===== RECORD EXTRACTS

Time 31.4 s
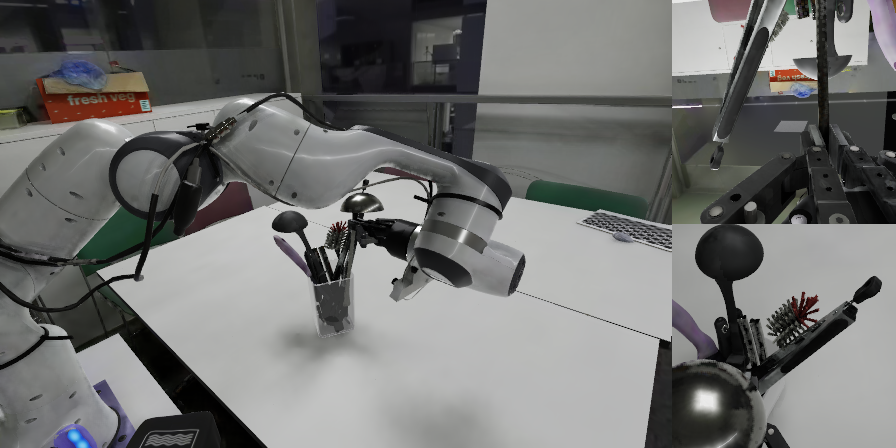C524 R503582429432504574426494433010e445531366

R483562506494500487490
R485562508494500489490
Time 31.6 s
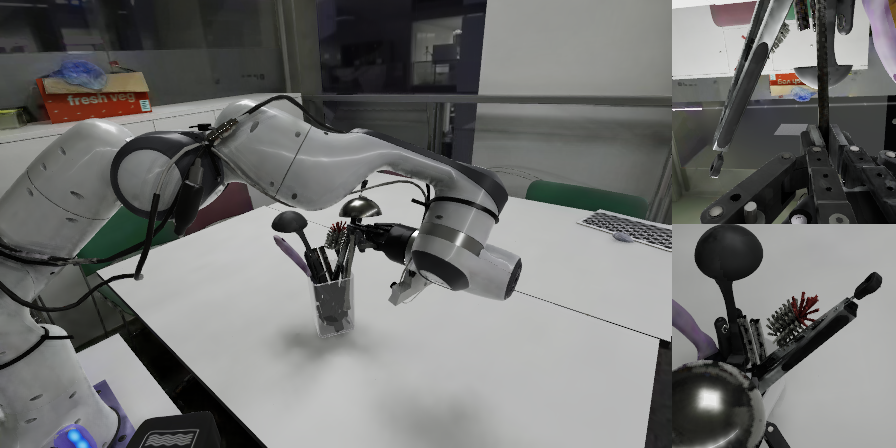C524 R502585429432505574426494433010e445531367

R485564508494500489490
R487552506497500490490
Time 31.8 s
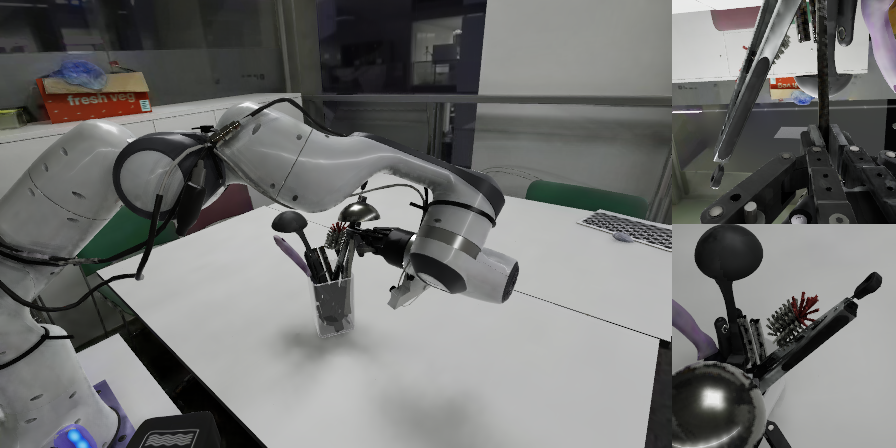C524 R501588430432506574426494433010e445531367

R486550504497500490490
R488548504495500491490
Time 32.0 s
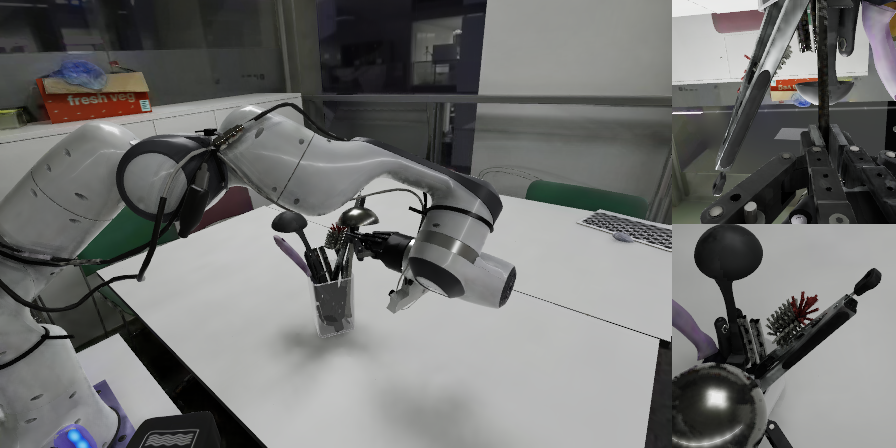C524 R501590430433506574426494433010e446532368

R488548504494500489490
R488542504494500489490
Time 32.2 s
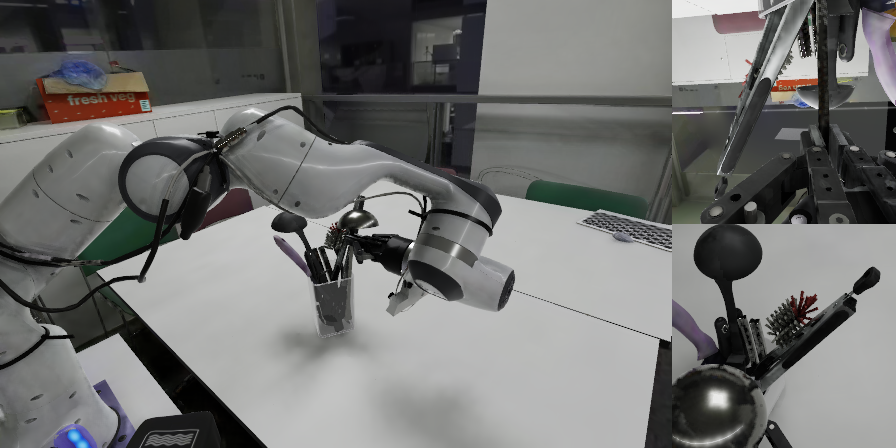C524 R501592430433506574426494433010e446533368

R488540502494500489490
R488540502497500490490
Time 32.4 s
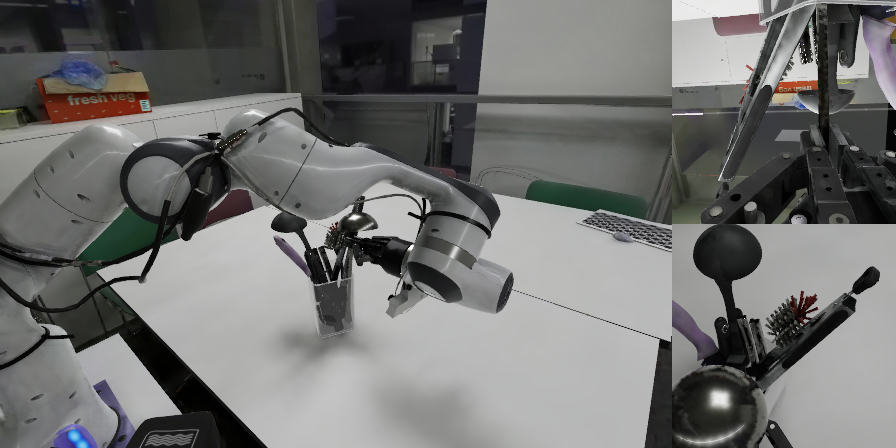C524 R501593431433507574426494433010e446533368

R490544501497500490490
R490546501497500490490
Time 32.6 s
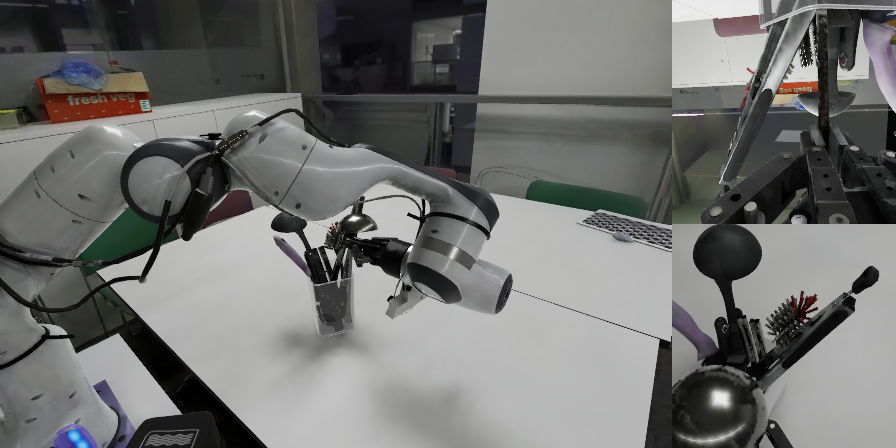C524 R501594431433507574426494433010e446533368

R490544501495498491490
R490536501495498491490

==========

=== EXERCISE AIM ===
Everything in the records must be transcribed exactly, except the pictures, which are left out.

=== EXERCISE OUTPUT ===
Time 31.4 s
C524 R503582429432504574426494433010e445531366

R483562506494500487490
R485562508494500489490
Time 31.6 s
C524 R502585429432505574426494433010e445531367

R485564508494500489490
R487552506497500490490
Time 31.8 s
C524 R501588430432506574426494433010e445531367

R486550504497500490490
R488548504495500491490
Time 32.0 s
C524 R501590430433506574426494433010e446532368

R488548504494500489490
R488542504494500489490
Time 32.2 s
C524 R501592430433506574426494433010e446533368

R488540502494500489490
R488540502497500490490
Time 32.4 s
C524 R501593431433507574426494433010e446533368

R490544501497500490490
R490546501497500490490
Time 32.6 s
C524 R501594431433507574426494433010e446533368

R490544501495498491490
R490536501495498491490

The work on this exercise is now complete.